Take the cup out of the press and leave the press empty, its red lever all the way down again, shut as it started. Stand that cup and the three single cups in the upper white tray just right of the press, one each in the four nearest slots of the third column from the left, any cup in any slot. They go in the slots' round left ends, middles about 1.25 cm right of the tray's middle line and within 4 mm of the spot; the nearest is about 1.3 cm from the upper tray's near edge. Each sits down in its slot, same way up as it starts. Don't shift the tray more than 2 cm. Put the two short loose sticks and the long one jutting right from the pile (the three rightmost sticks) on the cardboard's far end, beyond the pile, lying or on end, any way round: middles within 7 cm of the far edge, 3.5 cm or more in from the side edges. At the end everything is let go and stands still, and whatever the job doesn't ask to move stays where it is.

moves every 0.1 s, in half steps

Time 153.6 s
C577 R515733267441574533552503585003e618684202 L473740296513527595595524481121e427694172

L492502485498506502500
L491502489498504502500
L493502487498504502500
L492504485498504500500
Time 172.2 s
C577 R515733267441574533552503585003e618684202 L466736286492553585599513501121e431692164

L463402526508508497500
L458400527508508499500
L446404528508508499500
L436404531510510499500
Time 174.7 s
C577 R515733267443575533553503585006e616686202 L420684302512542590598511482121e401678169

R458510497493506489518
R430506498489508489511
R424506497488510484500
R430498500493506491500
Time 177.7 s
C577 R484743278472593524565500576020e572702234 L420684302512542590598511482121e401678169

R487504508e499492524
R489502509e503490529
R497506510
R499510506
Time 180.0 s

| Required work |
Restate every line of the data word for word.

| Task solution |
Take the cup out of the press and leave the press empty, its red lever all the way down again, shut as it started. Stand that cup and the three single cups in the upper white tray just right of the press, one each in the four nearest slots of the third column from the left, any cup in any slot. They go in the slots' round left ends, middles about 1.25 cm right of the tray's middle line and within 4 mm of the spot; the nearest is about 1.3 cm from the upper tray's near edge. Each sits down in its slot, same way up as it starts. Don't shift the tray more than 2 cm. Put the two short loose sticks and the long one jutting right from the pile (the three rightmost sticks) on the cardboard's far end, beyond the pile, lying or on end, any way round: middles within 7 cm of the far edge, 3.5 cm or more in from the side edges. At the end everything is let go and stands still, and whatever the job doesn't ask to move stays where it is.

moves every 0.1 s, in half steps

Time 153.6 s
C577 R515733267441574533552503585003e618684202 L473740296513527595595524481121e427694172

L492502485498506502500
L491502489498504502500
L493502487498504502500
L492504485498504500500
Time 172.2 s
C577 R515733267441574533552503585003e618684202 L466736286492553585599513501121e431692164

L463402526508508497500
L458400527508508499500
L446404528508508499500
L436404531510510499500
Time 174.7 s
C577 R515733267443575533553503585006e616686202 L420684302512542590598511482121e401678169

R458510497493506489518
R430506498489508489511
R424506497488510484500
R430498500493506491500
Time 177.7 s
C577 R484743278472593524565500576020e572702234 L420684302512542590598511482121e401678169

R487504508e499492524
R489502509e503490529
R497506510
R499510506
Time 180.0 s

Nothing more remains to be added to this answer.